Micro Mentor

Dear MM,

I'm training as an editor, and I'm struggling with spelling, which is a terrible curse for an editor. I've always been a good speller, and I'm great at crosswords. What should I do?

Always A. Typo

Dear Ms Typo,

Well, you've just mapped out a niche for yourself for one thing: a crossword tester. MM cannot help with how to find that kind of work. However, someone out there does this, so keep it in mind.

Now on to the hard part. Editing is about much more than correcting typos, despite the ideas held by many. However, spotting spelling errors is crucial, and not introducing them is even more so.

MM recommends sitting down in a quiet spot and documenting every reason why you might be leaving typos in a text. Then, pick the two most likely culprits, and plan a strategy for tackling each.

You're not alone though. Here are MM's top ideas and tips. The obvious first reason has to be mentioned: you are not naturally good at spelling after all. Apologies if that sounds harsh, but please read on. If you're still in training, it's not too late to change careers. If you have made an accurate self-assessment, however, then it's a good thing that you have recognised the problem and are tackling it early.

What's next then? There's really only one main issue as far as MM is concerned: attention. Both quantity and quality of attention are important.

Quantity: Think about whether you are editing or proofreading too quickly to pay enough attention to every word (yes, every word). As a beginning editor, editing a document might take you twice as long as it takes an experienced editor. That's being conservative. It might take you 25 times as long if you're studying copyediting and have no previous experience. Remember that you're learning. If you're not in a working environment, then don't worry about how long your editing is taking. Focus on getting it right.

Quality: Absolute focus is important. Make sure that your study or work area is set up to minimise distractions. Take regular breaks so that you are fresh. If you are not certain that a word is spelled correctly, then use the dictionary every time. Don't skimp on this; always be sure. Make a list of awkward spellings and new words, and then regularly test yourself on these, just as you would if you were learning a foreign language. Always do multiple passes of each document. You will miss something on the first pass; everyone does.

Consider also the differences between editing on hard copy and on screen. On screen, you're probably using Microsoft Word. You can make your life much easier by taking one or two minutes to adjust the settings at the beginning of each editing task. Make sure that you turn off the autocorrect function. You don't want the esteemed author Rothel to turn into a brothel while you're not looking. Set the language to the correct variety of English for each document. Generate custom dictionaries for different jobs. Make sure that spelling errors are not hidden so that you can take advantage of the red squiggles that indicate that something might not be quite right. Always run the spell checker, but do not rely on it. It will let you down. Don't be afraid to sacrifice trees (sad but true): sometimes it's easier to spot errors when reading a printout of a document than when editing on screen.

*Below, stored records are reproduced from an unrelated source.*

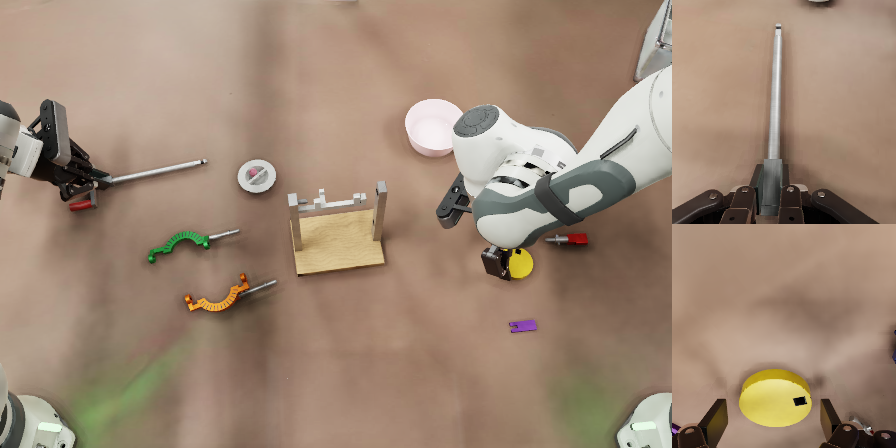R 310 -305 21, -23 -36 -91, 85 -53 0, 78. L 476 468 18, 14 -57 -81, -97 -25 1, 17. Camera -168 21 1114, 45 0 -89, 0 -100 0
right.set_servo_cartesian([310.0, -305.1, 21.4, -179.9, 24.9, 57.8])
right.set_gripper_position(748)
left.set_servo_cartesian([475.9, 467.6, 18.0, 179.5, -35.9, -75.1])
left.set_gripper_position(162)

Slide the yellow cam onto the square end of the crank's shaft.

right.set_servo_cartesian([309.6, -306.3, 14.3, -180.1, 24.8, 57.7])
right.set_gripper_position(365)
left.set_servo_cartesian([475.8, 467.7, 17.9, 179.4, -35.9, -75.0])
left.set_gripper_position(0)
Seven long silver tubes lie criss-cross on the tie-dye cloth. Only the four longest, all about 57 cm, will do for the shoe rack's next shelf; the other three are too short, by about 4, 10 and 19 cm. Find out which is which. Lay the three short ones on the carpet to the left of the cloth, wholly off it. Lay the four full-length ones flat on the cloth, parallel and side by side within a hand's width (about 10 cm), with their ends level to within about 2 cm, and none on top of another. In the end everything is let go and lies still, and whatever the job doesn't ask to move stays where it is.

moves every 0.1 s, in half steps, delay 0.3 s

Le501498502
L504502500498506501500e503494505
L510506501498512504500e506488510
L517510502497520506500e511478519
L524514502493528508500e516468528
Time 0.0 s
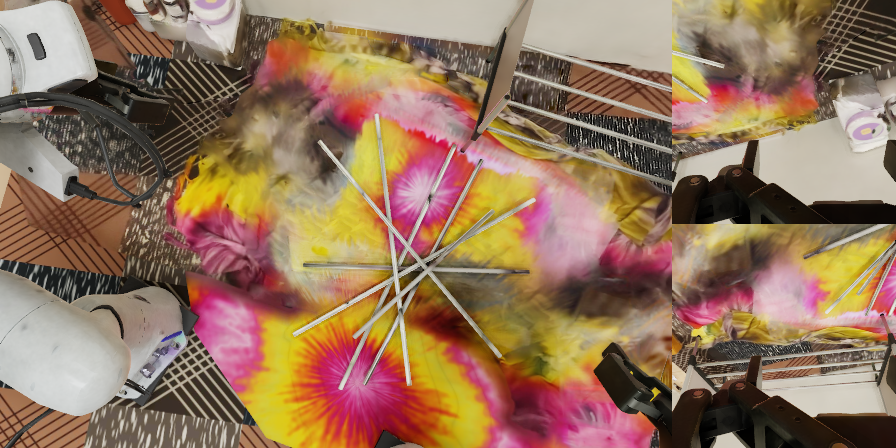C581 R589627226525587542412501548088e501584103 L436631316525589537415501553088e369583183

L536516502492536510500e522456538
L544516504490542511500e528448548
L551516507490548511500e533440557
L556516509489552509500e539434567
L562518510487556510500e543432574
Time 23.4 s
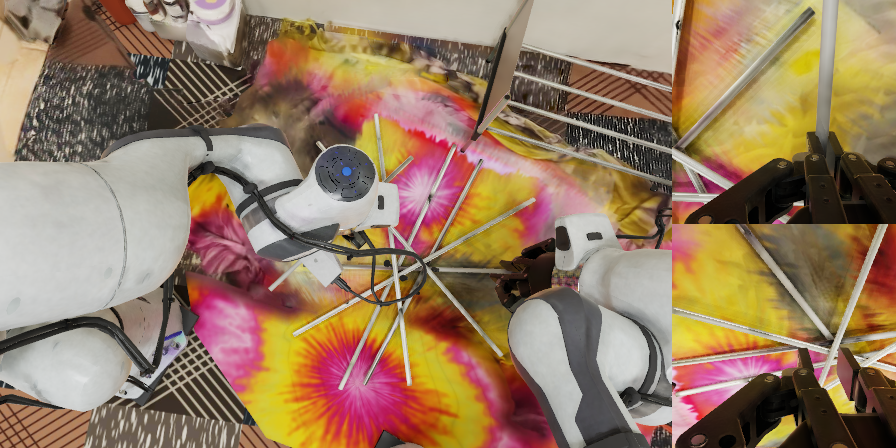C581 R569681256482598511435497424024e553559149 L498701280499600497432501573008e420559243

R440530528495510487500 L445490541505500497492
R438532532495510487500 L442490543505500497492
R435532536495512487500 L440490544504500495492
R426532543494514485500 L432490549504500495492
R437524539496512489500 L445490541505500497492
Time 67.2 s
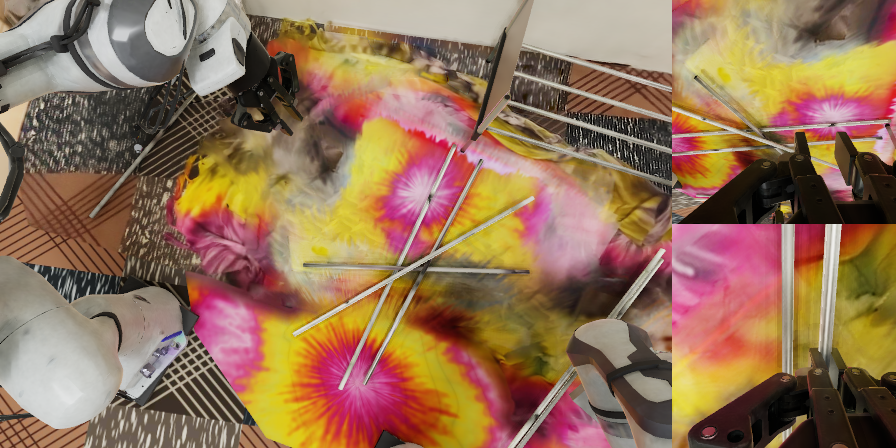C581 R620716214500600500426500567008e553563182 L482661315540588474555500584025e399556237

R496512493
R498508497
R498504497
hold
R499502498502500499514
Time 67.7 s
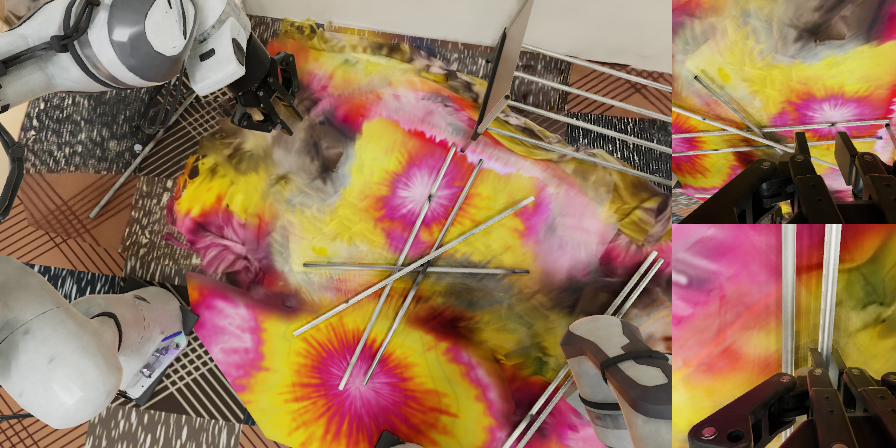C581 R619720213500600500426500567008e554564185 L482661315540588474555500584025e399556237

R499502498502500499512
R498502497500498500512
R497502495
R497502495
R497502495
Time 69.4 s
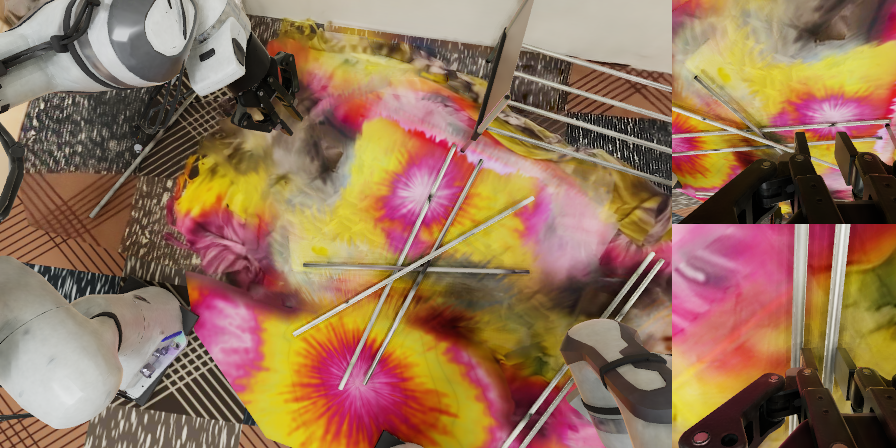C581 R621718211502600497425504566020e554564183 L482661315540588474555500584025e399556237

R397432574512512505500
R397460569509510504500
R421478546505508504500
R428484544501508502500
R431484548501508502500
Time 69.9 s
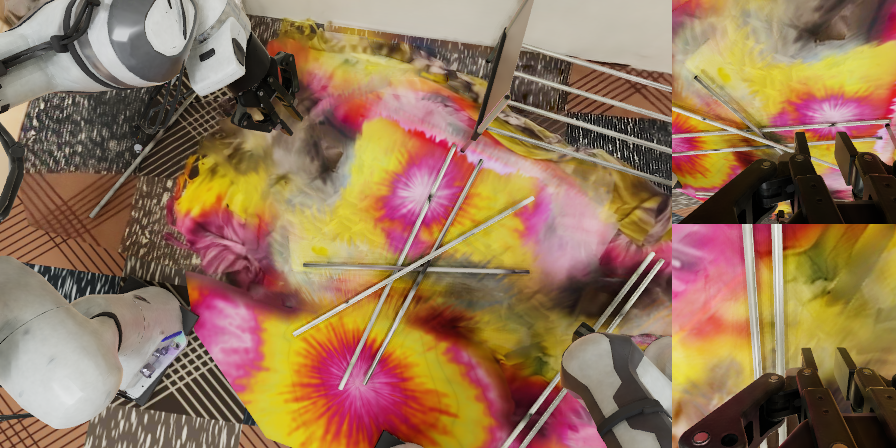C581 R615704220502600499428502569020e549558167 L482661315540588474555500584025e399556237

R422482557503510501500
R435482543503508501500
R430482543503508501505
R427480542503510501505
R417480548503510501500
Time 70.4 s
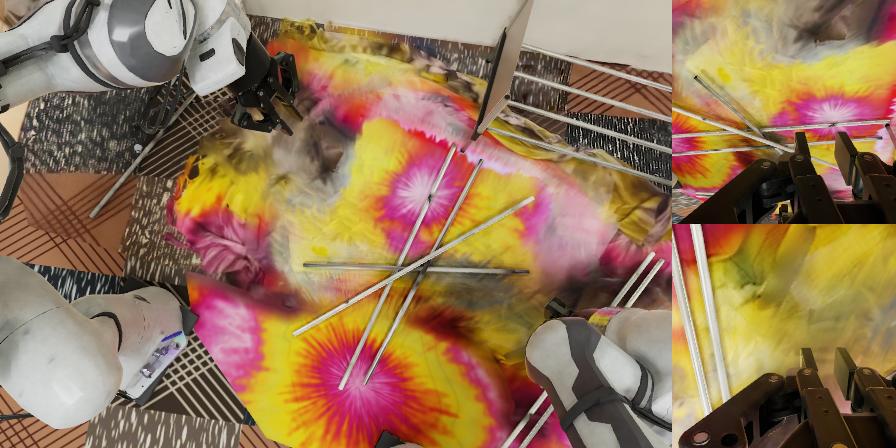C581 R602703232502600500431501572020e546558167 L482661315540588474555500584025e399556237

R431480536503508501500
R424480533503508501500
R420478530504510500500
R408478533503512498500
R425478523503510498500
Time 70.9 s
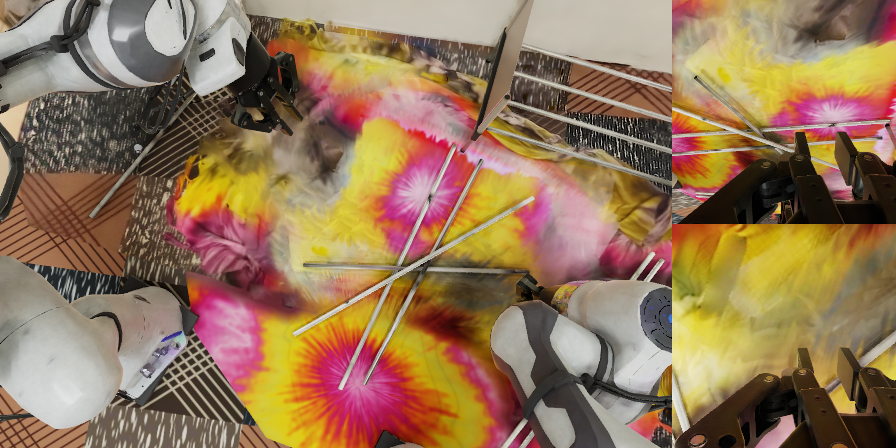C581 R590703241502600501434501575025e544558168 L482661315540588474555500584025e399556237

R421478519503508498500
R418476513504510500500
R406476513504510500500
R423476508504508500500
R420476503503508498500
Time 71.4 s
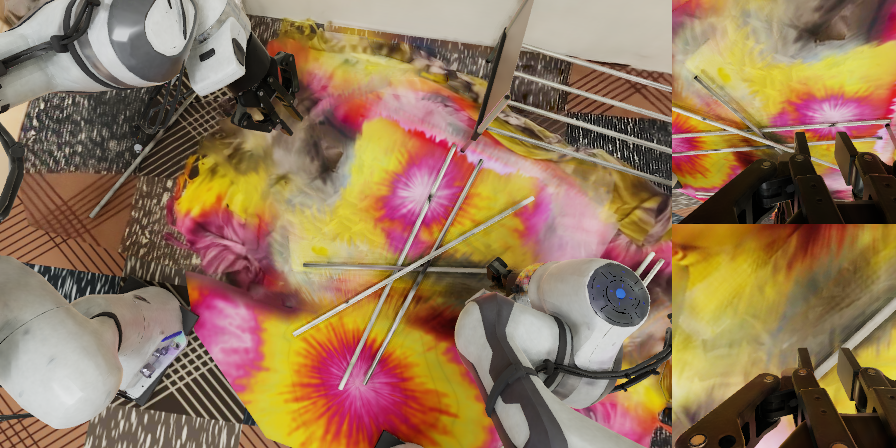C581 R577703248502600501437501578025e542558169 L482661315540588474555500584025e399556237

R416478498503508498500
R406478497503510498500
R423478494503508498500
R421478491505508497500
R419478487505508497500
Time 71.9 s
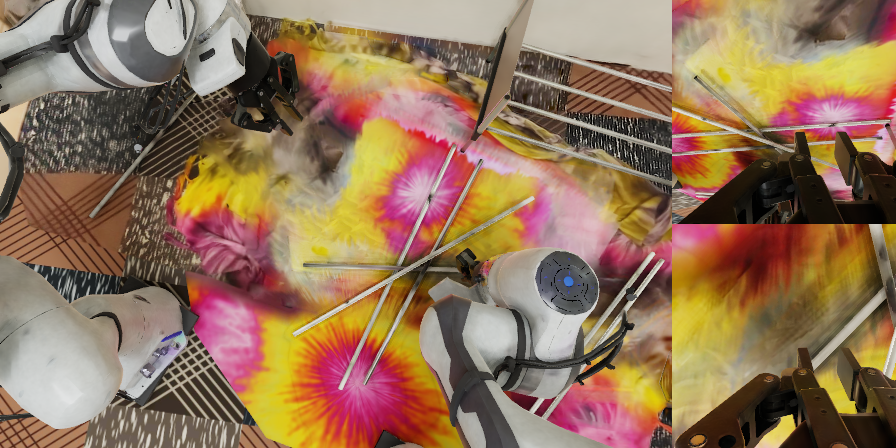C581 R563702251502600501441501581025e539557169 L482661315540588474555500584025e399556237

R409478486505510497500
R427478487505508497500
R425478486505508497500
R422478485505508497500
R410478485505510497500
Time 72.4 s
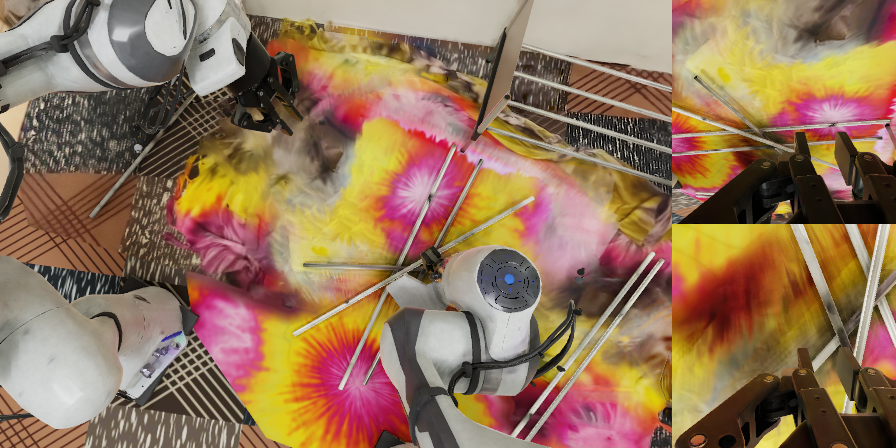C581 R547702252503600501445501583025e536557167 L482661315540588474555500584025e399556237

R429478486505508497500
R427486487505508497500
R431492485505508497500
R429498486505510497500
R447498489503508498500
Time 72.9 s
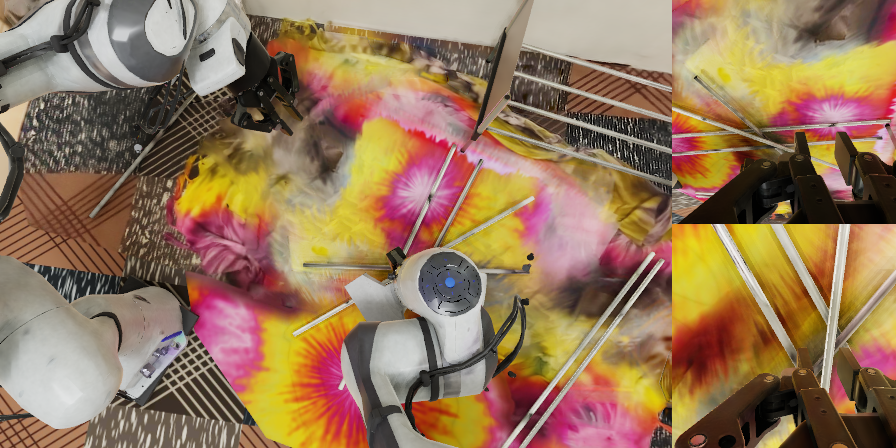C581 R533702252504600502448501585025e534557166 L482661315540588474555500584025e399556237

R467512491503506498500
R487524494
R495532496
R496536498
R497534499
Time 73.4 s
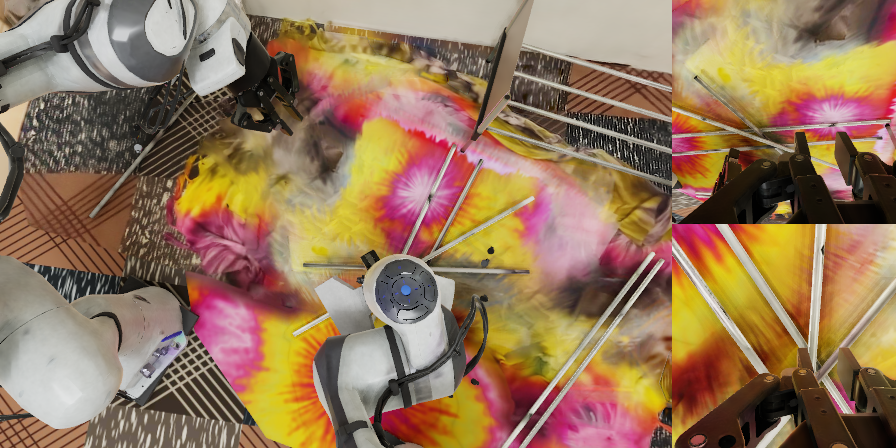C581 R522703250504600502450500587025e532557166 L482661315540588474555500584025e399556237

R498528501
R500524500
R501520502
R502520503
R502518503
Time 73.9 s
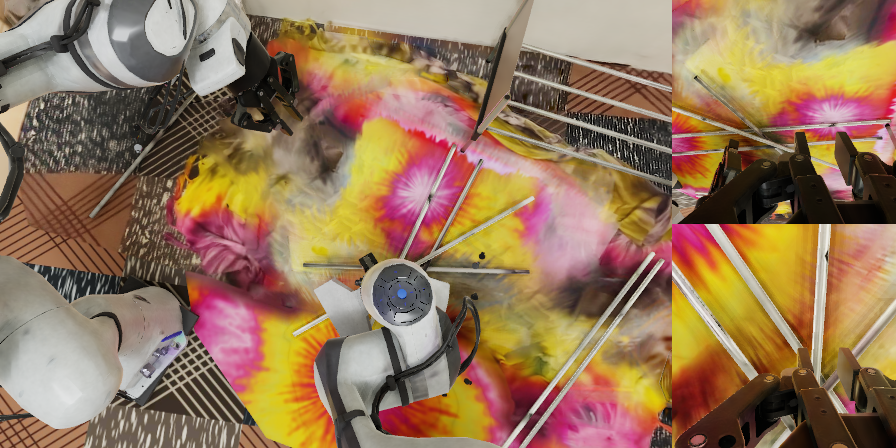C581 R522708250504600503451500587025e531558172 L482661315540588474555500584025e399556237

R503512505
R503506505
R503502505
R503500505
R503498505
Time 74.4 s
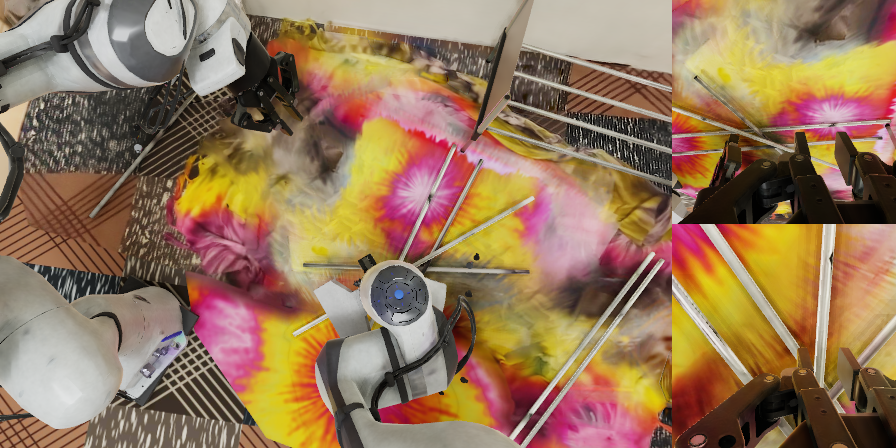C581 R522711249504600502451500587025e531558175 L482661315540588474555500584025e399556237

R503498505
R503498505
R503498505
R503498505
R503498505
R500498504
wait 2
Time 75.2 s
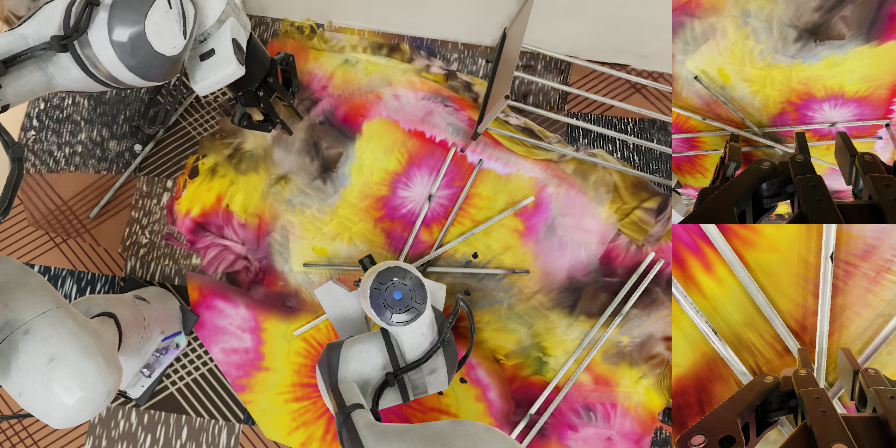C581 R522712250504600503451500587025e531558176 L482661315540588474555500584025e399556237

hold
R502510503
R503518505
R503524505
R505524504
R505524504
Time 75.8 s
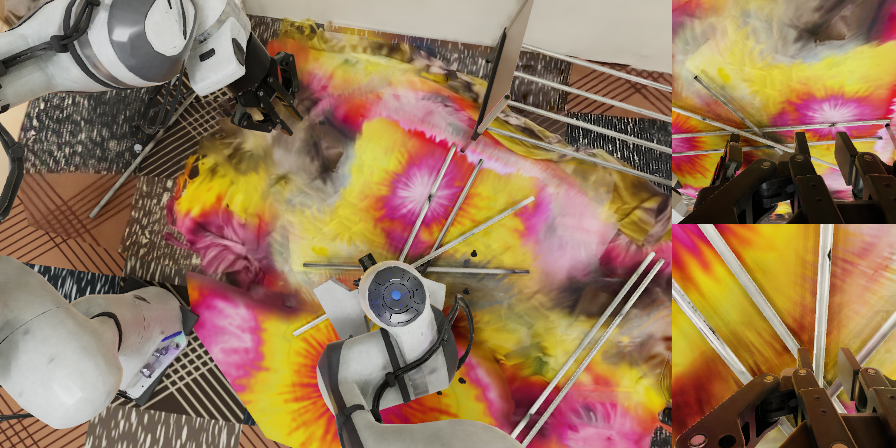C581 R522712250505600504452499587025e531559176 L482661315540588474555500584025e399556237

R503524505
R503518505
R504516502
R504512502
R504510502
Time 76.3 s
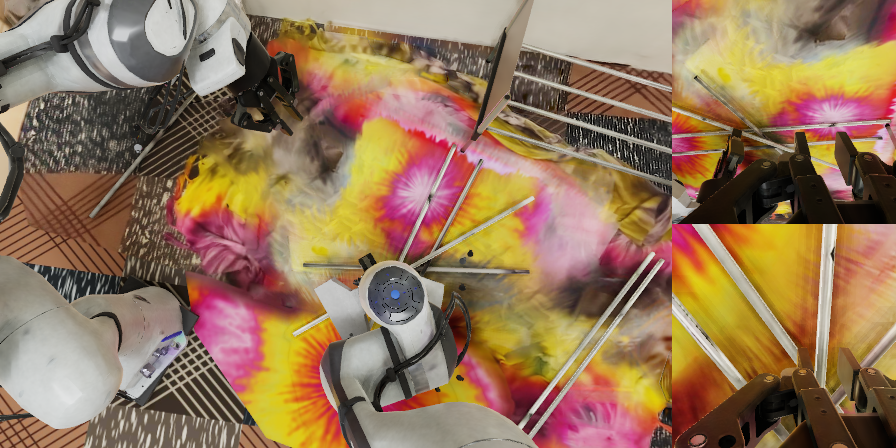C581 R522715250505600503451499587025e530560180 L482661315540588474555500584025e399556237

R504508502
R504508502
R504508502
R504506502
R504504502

And MM's last injunction is don't panic! You are not cursed. Perhaps the problem is nervousness. You'll gain confidence with experience. Simply by putting a plan in place, you're likely to feel more capable.

Know too that even experienced editors make mistakes. They can be particularly subject to 'headline blindness' - that is, leaving an obvious typo in the one place that all readers are likely to see it. There's bound to be a typo in this column, for example. Just don't tell MM about it.